A second aspect of the present improved tamper switch is at least one elongated reed switch element, of the type having two contact reeds encapsulated therein, wherein the reed switch element is disposed with its longitudinal axis transverse to the housing. This elongated reed switch is in respective electrical contact between the two electrical connections conventionally found at the second end of a tamper switch housing, and according to the preferred embodiment, the two contact reeds within the switch element are disposed so the overlap between the reeds is substantially symmetrical with respect to the longitudinal axis of the plunger. This geometry renders the region of overlap substantially offset with respect to the North/South polar orientation of the associated bar magnet.

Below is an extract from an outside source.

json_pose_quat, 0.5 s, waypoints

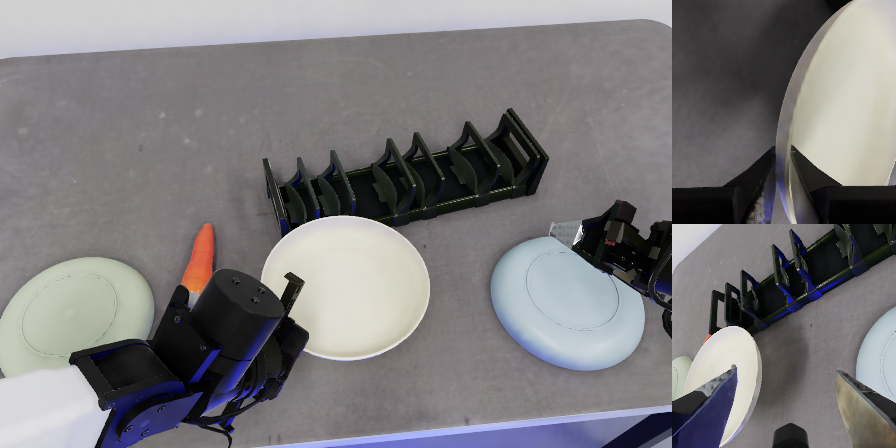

The present invention advantageously employs a compression spring means to normally urge plunger element to a first position, whereat the distal end of the bar magnet is relatively removed from the reed switch assembly, and its magnetic fluxes are inaffective to polarize either contact reed of the switch element. The spring means, which may be a conventional tamper switch spring, is operable to be overcome when the plunger is moved longitudinally to, and below, a second position where at the distal end of the magnet is moved into a relative proximity with only one of the contact reeds, to thereby generate an attractive force between both reeds, and thereby close an electrical circuit between the two electrical contacts. As noted hereinbefore, reed switches are well known and are characterized by reeds having high magnetic permeability and low magnetic retentivity, to thereby be responsive to the relative proximities of a magnetic flux. As illustrated by the patent to Posey, for example, it is not enough that any magnet be moved relatively proximate to the reed switch housing as a whole. For example, if the north pole of the magnet is moved perpendicular to the overlap of the reeds, both contact reeds of the switch element will be equally permeated by the polarity field flowing out of that pole of the magnet, and since both of the reeds will be experiencing the symmetrical distribution of the magnetic flux from the north pole of that magnet, there will be no actuation between the two reeds. The present invention takes advantage of this basically known fact by defining a geometry for a tamper switch wherein the down and up longitudinal movements of the plunger assembly will result in different actuation and deactuation points for the magnet, which is particularly advantageous considering the rigors and intended use of the present invention.
The present invention is particularly designed as an improved tamper switch, and as hereinbefore noted, these switches are commonly mounted upon alarm boxes which are exposed to the elements, including strong winds and other sources of vibration. Hence, it happens that a small relative movement between the two elements respectively holding a tamper switch closed results in a false open circumstance, and because of factors which are not truly indicative of someone tampering with the box, for example. Accordingly, it is desirable that the switches be somewhat forgiving in a given range of longitudinal movement of the actuator or plunger, and the present invention advantageously, and surprisingly, allows the plunger to close the reed switch at a second longitudinal position, and not open those reed blades until the plunger has moved substantially above that second position, to a third position which is relatively closer to the first, or normally open position.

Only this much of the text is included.